Лицо его казалось смутно знакомым, но военный, вопреки обычаю, не представился. Недовольный и уставший, он хмуро смотрел на Максима, которого только что привели на допрос. Проведя остаток ночи в тюремной камере, где было хотя бы тепло и сухо, Белявский успел отдохнуть и собраться с мыслями. И молчал. Как говорили: смерть одного – трагедия, смерть многих – статистика. Никогда не понимал этого, но теперь допер: потеря Липенко – точно не трагедия, а вот выживи он – и считали бы скоро статистику!
Опять задумался… А ведь военный ждет ответа.
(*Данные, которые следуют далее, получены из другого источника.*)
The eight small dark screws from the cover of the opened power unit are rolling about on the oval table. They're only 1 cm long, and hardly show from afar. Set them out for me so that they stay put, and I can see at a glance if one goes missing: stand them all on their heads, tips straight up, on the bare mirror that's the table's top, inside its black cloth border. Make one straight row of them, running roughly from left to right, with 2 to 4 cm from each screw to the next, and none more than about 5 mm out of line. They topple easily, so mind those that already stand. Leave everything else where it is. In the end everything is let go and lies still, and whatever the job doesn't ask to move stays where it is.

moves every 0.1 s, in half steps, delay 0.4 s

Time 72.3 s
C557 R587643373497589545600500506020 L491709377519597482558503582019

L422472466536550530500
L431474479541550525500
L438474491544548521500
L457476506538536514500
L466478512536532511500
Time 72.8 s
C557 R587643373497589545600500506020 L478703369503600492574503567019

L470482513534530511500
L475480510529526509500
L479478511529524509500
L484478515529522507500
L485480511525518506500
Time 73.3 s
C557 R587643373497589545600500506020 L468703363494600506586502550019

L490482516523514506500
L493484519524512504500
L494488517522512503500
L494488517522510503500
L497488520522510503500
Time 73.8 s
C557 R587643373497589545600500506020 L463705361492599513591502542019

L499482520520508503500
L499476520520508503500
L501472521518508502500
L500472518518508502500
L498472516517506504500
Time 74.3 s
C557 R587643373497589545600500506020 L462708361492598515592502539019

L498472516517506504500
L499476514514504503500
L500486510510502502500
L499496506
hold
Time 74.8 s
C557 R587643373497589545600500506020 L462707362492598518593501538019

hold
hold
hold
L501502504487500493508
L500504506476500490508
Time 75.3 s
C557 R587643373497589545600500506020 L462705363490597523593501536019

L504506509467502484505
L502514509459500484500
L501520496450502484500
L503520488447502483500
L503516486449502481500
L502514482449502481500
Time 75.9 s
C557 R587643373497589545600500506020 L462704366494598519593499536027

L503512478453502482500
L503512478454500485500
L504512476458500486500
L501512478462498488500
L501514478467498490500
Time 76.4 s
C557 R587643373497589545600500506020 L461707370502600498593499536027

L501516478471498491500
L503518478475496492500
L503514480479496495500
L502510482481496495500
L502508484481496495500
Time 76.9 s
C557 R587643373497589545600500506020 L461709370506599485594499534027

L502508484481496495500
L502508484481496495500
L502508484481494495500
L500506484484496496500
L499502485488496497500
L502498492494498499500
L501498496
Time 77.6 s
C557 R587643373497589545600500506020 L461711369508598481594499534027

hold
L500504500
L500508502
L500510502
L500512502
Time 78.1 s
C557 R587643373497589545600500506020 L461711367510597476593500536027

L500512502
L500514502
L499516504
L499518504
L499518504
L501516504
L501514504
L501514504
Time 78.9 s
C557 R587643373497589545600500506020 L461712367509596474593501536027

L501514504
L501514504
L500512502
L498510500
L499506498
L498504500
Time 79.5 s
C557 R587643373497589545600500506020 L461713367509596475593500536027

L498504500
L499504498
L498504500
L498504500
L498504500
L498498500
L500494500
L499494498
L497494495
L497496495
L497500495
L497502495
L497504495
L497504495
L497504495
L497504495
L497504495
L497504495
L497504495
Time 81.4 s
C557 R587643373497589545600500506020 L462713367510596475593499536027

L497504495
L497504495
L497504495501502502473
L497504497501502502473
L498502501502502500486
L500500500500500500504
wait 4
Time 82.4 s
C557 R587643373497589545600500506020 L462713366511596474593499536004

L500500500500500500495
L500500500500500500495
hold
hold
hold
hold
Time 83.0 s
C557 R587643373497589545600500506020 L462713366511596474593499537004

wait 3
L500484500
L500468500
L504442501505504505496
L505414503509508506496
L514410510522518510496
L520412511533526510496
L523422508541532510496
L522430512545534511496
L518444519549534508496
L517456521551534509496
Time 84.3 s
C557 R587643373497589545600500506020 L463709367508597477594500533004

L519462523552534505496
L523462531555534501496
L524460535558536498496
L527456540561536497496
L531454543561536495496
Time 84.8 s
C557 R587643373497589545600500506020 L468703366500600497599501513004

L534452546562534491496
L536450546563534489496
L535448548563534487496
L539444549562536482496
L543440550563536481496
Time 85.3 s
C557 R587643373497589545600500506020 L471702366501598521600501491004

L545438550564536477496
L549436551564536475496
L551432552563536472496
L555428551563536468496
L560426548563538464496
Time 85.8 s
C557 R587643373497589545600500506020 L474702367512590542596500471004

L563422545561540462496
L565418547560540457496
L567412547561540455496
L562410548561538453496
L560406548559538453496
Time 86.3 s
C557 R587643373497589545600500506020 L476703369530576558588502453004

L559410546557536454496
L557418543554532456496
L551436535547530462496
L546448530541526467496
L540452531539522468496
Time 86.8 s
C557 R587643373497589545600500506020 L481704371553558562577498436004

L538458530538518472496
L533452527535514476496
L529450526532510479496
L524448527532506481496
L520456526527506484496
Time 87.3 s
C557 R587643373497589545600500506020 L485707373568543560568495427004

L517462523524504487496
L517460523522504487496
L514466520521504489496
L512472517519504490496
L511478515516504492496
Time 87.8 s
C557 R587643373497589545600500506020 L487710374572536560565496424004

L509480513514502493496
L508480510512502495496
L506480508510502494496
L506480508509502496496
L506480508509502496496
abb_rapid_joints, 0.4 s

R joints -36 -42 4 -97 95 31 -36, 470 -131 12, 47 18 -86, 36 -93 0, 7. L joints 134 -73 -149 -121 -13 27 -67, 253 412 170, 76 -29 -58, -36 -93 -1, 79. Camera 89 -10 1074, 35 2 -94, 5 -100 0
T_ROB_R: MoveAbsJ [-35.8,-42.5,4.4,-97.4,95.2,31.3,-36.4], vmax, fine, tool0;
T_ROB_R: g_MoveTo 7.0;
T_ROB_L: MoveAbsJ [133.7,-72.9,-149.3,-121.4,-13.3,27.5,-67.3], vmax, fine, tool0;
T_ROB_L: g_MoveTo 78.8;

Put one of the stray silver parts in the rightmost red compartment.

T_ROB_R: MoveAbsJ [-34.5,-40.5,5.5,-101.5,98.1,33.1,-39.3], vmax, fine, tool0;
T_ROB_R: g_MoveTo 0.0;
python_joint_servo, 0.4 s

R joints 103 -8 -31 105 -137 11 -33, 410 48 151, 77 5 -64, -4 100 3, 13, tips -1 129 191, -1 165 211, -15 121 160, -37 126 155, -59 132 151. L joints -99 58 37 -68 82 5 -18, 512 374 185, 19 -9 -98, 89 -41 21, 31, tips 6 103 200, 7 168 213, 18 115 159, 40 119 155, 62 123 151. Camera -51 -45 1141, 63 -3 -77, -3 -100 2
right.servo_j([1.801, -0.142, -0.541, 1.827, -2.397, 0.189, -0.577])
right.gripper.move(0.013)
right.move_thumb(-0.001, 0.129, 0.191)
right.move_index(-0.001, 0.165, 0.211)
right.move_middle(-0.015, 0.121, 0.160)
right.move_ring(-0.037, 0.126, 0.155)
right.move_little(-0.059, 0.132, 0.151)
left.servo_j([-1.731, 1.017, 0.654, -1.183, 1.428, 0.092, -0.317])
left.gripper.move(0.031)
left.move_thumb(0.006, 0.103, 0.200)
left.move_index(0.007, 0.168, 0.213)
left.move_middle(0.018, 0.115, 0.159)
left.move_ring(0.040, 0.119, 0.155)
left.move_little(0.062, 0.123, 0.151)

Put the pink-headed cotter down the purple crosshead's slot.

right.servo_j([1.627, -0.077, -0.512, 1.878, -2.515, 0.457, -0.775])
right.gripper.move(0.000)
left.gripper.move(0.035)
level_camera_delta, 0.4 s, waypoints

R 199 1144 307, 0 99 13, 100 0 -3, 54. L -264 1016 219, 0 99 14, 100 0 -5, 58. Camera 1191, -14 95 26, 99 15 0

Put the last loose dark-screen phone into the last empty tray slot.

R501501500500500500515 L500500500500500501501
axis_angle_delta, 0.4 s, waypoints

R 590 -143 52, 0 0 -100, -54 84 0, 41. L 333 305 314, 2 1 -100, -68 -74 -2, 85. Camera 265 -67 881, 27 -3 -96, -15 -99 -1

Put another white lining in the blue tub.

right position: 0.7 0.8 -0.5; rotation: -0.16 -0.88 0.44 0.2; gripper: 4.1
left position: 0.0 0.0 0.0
– Ходили в Генеральный штаб. Василий с напарником погибли еще на пути туда, бандерлоги напали. Архивариус хотел найти там какой-то важный документ. Нашел. И что с ним вдруг случилось… начал стрелять. Ильин как раз спиной повернулся, подлянки не ждал. В него и попали… Я успел из комнаты выскочить.
До этих пор полковник ему верил… Не верил другому: зачем понадобилось Белявскому обратно заскакивать?! Чтобы тут же получить несколько пуль в броник, рискуя собой. Неужели за майором? Что-то не складывается.
– И что он нашел?
– Хрен его знает, бумаги какие-то. Я его почти не знал. Так получилось, что он с моим отцом знаком был. Давно. Можете даже проверить, говорят, у вас там свои архивы какие-то…
– Проверим. Дальше.
– Мы с Липенко разговаривали с Ильиным, он сказал, что организует ходку по этим делам, – коротко рассказывал Максим, стараясь не наболтать лишнего.
– Тебя зачем взяли? Ты же не сталкер.
– Зачем-то взяли. И что? Я должен отвечать за решения майора или за то, что у вашего брамина крыша поехала? Сами разбирайтесь со своими косяками, – хотелось обратно в камеру, там можно было прилечь и молчать, хотя бы еще подумать. К допросу Максим еще не был готов, не успел нарисовать правдоподобную версию событий.
– Что за бумаги? – без особой надежды на ответ спросил полковник.
– А я знаю? Нашли, у кого спросить, – Белявский отвернулся.